Nancy Newman

Nancy Newman

Associate Professor
Department of Music & Theatre
Department of Women's, Gender & Sexuality Studies
nancy newman photo
About

Associate Professor Nancy Newman specializes in European and American musical practices since 1800, with an emphasis on the relationship between art music and popular culture. Her interests include critical theory, film music, and feminism. A recent article, “#Alma Too: The Art of Being Believed,” views Alma Mahler-Werfel through the lens of the #MeToo movement.
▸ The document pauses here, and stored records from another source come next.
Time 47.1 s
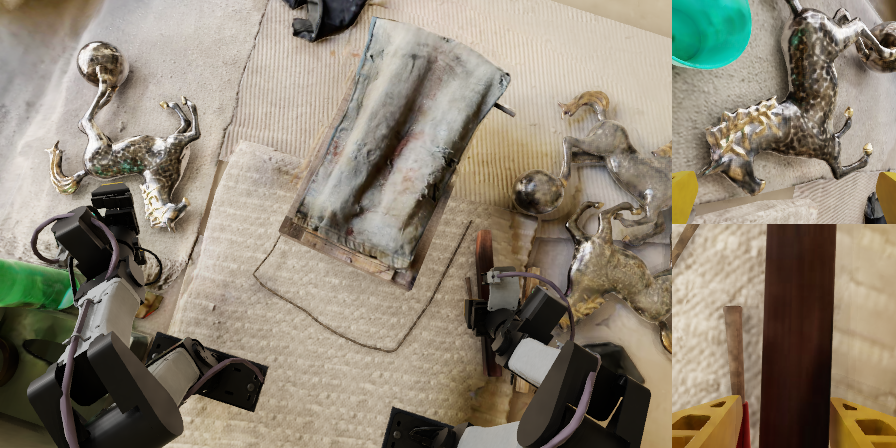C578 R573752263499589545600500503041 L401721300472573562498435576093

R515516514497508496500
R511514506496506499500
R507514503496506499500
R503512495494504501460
It appeared in the Journal of the American Musicological Society (JAMS 75, no. 1 [April 2022]); see here for the abstract. Dr. Newman is currently working on a critical edition, Songs and Sounds of the Anti-Rent Movement in Upstate New York, under contract with SUNY Press. A political campaign song from this book project (recorded by alum Justin Friello) can be heard here.

Dr. Newman was the 2022 Rudolph Ganz Long-Term Fellow at the Newberry Library in Chicago. The residency facilitated research for her third book, “The Chicago Musical College and the Quest for Social Harmony: The First Hundred Years, 1867–1967.” In summer 2019, Dr. Newman participated in the Newberry’s National Endowment for the Humanities (NEH) Summer Institute, “Making Modernism: Literature and Culture in Chicago, 1893–1955.”

While serving as Chair from 2014–2019, Dr. Newman supervised the Music and Theatre Departments’ merger. She is Joint Faculty in the Department of Women's, Gender, and Sexuality Studies.

Dr. Newman's first book, Good Music for a Free People: The Germania Musical Society in Nineteenth-Century America, is published in the series, Eastman Studies in Music (University of Rochester Press, 2010). Additional work includes “Gender and the Germanians: ‘Art-Loving Ladies’ in 19th-Century Concert Life,” in American Orchestras in the Nineteenth Century (University of Chicago Press, 2012). This book was awarded the American Musicological Society (AMS) Ruth Solie Award for Outstanding Essay Collection. Dr. Newman’s 2014 talk on the Germanians' piano sheet music at the Library of Congress (co-sponsored by the AMS) can be viewed here

Other research topics include Bjork's contribution to Dancer in the Dark, the composer-performer Clara Wieck Schumann, and actress-singer Judy Holliday. An article on the 1950s musical, The 5000 Fingers of Dr. T, appears in Lowering the Boom: New Essays on the History, Theory and Practice of Film Sound (University of Illinois Press, 2008). She has contributed to The Grove Dictionary of American Music (Oxford Music Online) and published reviews in Nashim: A Journal of Jewish Women's Studies and Gender Issues, Women and Music, American Music, and Notes: Quarterly Journal of the Music Library Association. Her essay, “A Music Teacher’s Perspective on Savant Skill” appeared in Leon Miller’s Musical Savants: Exceptional Skill in the Mentally Retarded (Erlbaum, 1989).

Additional fellowships and awards for Dr. Newman’s research have been granted by the AMS, American Antiquarian Society, Music Library Association, AMS-New England, and John Nicholas Brown Center at Brown University. She holds degrees from the University of Chicago and Brown University, where she worked with Rose Subotnik. Prior teaching includes appointments at Tufts, Wesleyan, and Clark University. A performer of electroacoustic music for piano and other keyboards, she gave the U.S. premiere of Matt Malsky’s heterogeneous for toy piano and live-processed sound at Brooklyn’s Bargemusic and participated in a collective improvisation of Cardew's Treatise. Dr. Newman has also been a member of several West African drumming and Indonesian gamelan ensembles.